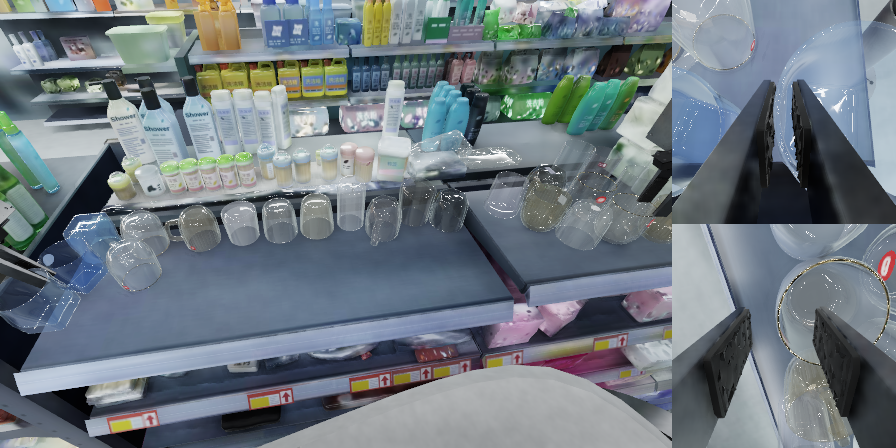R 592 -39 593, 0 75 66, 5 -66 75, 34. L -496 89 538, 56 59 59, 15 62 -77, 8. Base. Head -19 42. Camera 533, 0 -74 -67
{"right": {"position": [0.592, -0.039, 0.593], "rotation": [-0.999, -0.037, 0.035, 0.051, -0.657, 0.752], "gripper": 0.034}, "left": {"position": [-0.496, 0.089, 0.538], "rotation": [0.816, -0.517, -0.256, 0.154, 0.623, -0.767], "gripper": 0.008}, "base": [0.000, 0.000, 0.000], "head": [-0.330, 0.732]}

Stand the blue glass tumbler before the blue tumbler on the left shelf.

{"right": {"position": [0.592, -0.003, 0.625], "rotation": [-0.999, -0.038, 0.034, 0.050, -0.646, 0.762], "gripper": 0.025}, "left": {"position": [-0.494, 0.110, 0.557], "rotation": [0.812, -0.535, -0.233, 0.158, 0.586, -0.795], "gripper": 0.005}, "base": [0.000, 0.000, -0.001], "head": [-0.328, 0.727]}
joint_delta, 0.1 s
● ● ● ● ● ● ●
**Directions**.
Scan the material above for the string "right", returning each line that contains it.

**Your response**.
{"right": {"position": [0.592, -0.039, 0.593], "rotation": [-0.999, -0.037, 0.035, 0.051, -0.657, 0.752], "gripper": 0.034}, "left": {"position": [-0.496, 0.089, 0.538], "rotation": [0.816, -0.517, -0.256, 0.154, 0.623, -0.767], "gripper": 0.008}, "base": [0.000, 0.000, 0.000], "head": [-0.330, 0.732]}
{"right": {"position": [0.592, -0.003, 0.625], "rotation": [-0.999, -0.038, 0.034, 0.050, -0.646, 0.762], "gripper": 0.025}, "left": {"position": [-0.494, 0.110, 0.557], "rotation": [0.812, -0.535, -0.233, 0.158, 0.586, -0.795], "gripper": 0.005}, "base": [0.000, 0.000, -0.001], "head": [-0.328, 0.727]}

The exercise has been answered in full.